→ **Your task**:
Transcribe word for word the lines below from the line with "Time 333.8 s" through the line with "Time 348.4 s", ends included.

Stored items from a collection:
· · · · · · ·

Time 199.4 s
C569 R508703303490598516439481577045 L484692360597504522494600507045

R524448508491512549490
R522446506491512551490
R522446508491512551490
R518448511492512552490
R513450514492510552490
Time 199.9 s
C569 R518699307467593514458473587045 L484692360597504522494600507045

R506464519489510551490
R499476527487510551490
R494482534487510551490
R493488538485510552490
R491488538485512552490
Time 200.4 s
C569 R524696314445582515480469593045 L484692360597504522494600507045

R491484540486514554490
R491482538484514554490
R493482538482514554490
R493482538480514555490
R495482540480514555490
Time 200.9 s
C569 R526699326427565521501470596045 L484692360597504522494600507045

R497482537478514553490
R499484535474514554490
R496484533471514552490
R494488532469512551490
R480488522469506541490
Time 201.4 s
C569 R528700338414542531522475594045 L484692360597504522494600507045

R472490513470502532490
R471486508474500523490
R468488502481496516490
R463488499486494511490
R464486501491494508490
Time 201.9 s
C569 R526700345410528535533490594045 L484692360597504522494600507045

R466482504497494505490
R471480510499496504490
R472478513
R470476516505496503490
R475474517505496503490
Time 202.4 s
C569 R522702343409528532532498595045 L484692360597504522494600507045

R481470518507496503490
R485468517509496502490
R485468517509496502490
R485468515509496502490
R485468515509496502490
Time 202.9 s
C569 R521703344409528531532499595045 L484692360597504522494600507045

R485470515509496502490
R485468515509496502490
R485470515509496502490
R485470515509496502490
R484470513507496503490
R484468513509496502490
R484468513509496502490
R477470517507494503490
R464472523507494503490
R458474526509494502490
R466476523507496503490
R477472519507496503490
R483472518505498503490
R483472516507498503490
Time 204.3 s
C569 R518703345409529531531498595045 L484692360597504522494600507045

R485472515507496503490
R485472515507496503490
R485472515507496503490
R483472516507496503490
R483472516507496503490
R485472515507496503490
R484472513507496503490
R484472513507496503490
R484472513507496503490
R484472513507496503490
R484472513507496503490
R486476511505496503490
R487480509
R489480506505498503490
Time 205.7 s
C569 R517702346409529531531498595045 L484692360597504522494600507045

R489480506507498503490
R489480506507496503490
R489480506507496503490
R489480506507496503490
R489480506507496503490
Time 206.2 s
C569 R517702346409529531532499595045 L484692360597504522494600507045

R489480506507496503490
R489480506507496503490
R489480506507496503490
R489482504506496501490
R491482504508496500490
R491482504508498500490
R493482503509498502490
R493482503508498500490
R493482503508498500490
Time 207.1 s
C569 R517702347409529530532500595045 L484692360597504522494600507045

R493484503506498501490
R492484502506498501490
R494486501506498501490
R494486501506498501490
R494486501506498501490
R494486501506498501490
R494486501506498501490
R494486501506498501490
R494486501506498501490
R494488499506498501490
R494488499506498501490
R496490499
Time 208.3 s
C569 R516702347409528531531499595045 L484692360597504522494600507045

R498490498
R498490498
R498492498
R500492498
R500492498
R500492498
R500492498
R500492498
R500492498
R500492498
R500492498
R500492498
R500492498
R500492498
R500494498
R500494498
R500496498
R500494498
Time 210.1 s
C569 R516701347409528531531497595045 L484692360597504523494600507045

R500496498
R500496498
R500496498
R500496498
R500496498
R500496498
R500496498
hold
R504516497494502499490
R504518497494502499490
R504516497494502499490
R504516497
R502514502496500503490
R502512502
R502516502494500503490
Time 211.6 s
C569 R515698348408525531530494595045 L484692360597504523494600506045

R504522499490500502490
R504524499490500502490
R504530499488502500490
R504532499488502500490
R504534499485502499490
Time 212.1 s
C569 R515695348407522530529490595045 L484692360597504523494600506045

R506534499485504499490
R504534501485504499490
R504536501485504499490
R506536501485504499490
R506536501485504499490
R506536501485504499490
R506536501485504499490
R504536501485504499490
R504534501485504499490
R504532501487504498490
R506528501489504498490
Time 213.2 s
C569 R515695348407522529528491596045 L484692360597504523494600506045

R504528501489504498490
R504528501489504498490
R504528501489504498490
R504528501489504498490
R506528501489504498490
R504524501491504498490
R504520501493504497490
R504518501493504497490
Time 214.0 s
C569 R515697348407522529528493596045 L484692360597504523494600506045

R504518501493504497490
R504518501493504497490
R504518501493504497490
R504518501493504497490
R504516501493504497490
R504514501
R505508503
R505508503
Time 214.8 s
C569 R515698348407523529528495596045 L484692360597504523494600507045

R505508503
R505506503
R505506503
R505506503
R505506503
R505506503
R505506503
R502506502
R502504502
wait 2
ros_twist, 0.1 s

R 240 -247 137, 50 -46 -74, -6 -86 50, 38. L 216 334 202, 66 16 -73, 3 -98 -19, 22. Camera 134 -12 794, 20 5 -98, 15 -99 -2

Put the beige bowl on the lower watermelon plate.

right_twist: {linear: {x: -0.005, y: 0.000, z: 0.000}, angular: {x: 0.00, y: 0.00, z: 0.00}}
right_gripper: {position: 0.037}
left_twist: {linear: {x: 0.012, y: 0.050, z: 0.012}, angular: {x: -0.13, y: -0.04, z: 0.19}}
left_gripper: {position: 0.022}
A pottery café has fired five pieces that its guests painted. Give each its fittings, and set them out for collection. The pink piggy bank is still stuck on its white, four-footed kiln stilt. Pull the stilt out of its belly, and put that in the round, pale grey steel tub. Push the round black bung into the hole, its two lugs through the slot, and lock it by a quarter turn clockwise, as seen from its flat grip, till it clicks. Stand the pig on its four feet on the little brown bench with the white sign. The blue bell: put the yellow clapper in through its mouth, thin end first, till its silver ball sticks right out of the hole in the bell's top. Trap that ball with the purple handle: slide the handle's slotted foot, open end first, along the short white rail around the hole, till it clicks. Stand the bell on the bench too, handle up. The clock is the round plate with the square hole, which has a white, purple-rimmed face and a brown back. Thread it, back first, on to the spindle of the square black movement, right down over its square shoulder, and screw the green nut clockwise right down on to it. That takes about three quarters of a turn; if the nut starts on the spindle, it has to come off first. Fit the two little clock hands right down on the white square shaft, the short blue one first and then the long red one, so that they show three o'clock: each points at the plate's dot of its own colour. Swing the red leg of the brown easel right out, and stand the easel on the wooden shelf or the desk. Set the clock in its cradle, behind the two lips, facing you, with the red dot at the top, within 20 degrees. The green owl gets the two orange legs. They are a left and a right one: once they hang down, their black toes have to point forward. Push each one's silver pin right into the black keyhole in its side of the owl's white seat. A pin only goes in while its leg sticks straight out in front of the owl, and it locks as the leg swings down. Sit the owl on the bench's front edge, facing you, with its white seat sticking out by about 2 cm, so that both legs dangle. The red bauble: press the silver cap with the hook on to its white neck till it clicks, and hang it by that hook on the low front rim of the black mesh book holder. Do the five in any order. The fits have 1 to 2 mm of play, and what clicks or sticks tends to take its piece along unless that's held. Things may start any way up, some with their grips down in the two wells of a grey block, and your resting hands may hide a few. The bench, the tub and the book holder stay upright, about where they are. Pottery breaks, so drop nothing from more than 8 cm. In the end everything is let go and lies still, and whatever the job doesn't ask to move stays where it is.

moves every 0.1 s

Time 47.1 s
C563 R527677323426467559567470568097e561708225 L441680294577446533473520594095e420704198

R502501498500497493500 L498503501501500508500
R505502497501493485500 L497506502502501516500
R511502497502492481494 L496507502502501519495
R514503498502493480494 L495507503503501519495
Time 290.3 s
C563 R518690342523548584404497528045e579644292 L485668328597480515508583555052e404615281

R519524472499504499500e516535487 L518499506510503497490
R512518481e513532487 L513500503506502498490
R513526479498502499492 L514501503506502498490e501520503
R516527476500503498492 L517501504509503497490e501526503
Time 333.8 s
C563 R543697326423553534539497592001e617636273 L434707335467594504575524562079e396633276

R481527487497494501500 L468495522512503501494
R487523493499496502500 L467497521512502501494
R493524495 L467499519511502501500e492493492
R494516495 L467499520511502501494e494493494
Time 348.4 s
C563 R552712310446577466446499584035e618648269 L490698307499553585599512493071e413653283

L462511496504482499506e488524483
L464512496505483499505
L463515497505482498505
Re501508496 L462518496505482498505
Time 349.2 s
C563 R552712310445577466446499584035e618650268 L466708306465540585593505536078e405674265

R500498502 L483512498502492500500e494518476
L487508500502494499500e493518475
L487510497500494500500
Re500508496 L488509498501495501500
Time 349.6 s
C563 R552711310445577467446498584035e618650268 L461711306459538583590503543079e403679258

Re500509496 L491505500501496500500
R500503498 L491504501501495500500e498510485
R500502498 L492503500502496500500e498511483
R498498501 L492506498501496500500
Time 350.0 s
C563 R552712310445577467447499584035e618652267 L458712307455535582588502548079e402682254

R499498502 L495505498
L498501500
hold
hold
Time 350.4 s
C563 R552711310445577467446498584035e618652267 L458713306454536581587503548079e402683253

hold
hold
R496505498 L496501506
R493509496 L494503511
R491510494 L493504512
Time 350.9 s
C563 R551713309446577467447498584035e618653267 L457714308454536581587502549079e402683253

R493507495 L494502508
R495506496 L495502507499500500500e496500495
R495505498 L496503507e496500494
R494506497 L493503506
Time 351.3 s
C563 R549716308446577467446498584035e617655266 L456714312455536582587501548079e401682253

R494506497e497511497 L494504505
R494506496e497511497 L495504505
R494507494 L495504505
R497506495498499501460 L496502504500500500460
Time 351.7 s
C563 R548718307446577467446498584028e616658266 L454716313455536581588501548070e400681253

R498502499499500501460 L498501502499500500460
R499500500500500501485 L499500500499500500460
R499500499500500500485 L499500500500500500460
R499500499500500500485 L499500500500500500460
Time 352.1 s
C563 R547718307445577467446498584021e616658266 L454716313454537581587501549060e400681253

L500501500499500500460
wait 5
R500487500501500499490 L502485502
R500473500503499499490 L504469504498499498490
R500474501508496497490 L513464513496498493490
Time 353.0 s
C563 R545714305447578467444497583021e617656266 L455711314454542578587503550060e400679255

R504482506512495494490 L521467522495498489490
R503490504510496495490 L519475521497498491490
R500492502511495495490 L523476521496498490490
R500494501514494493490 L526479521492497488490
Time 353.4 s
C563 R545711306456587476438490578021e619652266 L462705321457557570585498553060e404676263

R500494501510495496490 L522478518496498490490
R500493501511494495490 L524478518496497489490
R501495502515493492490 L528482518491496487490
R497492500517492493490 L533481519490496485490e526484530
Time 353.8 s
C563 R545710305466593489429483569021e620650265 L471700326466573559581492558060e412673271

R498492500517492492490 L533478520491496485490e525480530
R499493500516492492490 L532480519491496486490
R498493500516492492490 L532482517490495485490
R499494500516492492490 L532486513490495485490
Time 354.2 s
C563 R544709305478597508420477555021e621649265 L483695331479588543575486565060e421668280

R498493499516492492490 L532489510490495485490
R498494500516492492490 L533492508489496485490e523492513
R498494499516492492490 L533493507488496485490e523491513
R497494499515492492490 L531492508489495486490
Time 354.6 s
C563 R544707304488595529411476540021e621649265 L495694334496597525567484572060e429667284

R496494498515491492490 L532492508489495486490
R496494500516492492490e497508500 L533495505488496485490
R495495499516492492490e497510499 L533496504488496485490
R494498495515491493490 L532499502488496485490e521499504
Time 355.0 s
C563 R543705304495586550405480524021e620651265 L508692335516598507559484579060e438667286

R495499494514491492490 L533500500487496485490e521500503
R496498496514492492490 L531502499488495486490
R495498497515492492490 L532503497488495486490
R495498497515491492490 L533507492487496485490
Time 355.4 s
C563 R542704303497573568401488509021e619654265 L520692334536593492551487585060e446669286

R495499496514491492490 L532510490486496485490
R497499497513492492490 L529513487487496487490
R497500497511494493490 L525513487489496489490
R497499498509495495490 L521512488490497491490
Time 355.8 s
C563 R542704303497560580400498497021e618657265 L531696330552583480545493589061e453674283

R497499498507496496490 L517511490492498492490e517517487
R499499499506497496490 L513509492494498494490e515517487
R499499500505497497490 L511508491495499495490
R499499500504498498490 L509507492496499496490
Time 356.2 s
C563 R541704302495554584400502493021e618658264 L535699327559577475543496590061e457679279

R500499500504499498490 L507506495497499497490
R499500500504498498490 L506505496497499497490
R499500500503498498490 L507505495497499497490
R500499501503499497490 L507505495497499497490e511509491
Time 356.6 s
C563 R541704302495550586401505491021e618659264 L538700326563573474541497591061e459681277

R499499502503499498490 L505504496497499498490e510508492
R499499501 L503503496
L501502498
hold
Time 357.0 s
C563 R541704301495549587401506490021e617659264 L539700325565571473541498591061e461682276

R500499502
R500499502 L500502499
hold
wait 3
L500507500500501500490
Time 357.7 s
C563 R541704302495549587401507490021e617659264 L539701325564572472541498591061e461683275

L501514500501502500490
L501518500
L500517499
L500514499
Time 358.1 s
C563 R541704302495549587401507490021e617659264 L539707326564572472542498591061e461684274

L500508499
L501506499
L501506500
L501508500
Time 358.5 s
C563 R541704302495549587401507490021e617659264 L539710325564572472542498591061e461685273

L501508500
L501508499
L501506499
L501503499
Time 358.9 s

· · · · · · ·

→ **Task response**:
Time 333.8 s
C563 R543697326423553534539497592001e617636273 L434707335467594504575524562079e396633276

R481527487497494501500 L468495522512503501494
R487523493499496502500 L467497521512502501494
R493524495 L467499519511502501500e492493492
R494516495 L467499520511502501494e494493494
Time 348.4 s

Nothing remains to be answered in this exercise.